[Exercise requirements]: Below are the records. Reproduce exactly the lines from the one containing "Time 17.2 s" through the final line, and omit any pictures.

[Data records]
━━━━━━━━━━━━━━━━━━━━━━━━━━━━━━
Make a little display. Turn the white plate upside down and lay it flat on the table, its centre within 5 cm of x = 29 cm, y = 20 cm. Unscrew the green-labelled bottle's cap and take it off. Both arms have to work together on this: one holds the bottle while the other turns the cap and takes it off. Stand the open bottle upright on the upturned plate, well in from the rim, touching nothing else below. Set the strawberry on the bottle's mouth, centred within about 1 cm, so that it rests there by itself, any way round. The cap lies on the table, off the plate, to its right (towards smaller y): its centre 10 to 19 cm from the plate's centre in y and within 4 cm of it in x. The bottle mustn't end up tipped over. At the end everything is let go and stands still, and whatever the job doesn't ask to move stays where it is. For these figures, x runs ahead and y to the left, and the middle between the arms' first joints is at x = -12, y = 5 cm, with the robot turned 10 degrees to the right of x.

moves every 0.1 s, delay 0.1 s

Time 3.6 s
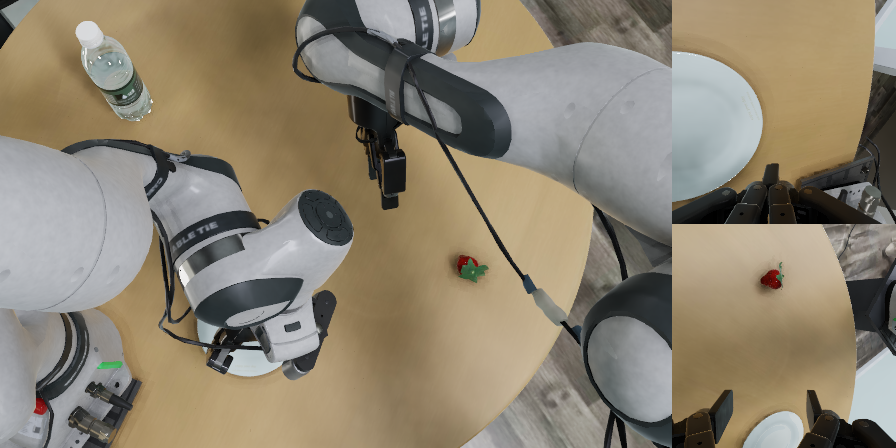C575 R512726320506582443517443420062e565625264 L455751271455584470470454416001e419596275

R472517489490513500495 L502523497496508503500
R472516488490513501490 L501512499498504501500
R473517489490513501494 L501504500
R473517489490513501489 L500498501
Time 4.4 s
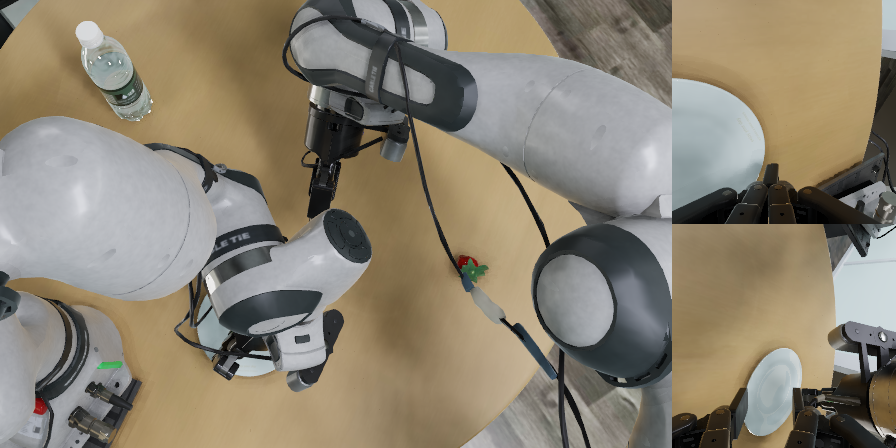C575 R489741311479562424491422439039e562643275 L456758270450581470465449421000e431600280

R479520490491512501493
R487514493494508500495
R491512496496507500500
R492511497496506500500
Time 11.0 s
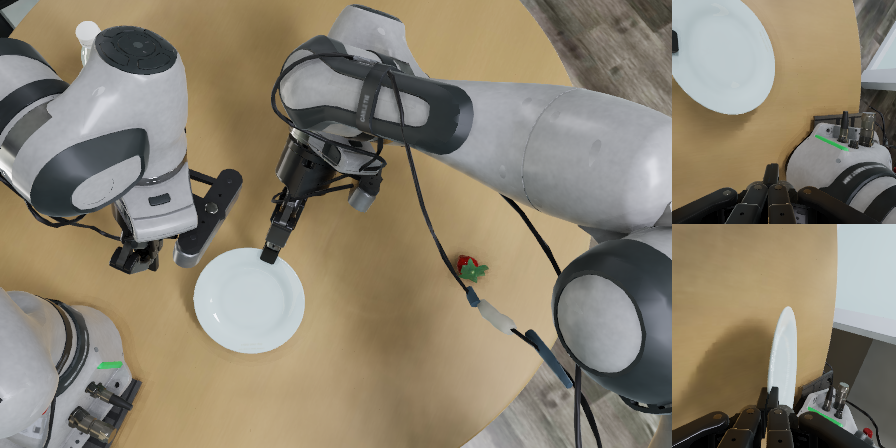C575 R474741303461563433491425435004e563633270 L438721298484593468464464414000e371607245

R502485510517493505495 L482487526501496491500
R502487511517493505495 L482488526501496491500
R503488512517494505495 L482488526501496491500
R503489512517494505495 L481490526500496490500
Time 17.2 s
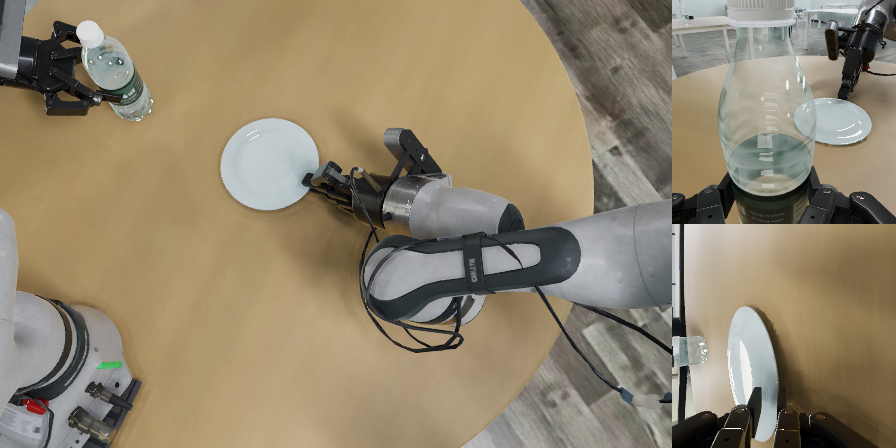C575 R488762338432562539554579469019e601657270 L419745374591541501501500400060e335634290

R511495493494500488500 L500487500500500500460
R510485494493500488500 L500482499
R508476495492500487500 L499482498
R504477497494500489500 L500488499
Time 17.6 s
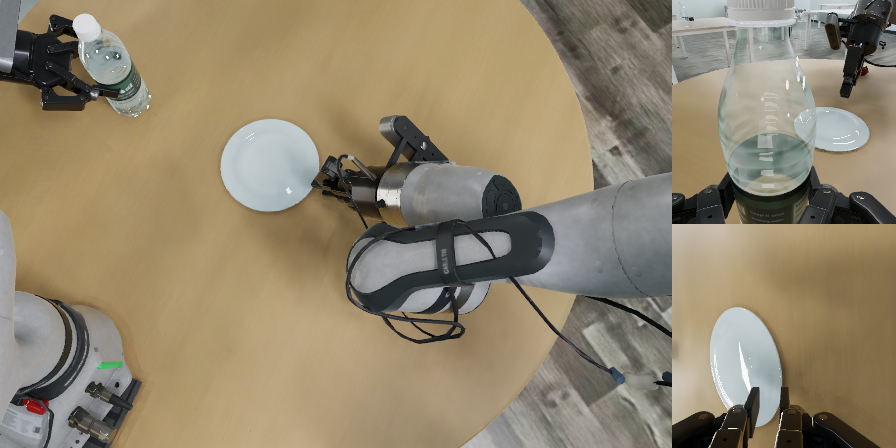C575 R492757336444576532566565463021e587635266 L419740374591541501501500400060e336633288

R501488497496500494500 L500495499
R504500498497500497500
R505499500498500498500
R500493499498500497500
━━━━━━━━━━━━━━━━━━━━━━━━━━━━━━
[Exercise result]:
Time 17.2 s
C575 R488762338432562539554579469019e601657270 L419745374591541501501500400060e335634290

R511495493494500488500 L500487500500500500460
R510485494493500488500 L500482499
R508476495492500487500 L499482498
R504477497494500489500 L500488499
Time 17.6 s
C575 R492757336444576532566565463021e587635266 L419740374591541501501500400060e336633288

R501488497496500494500 L500495499
R504500498497500497500
R505499500498500498500
R500493499498500497500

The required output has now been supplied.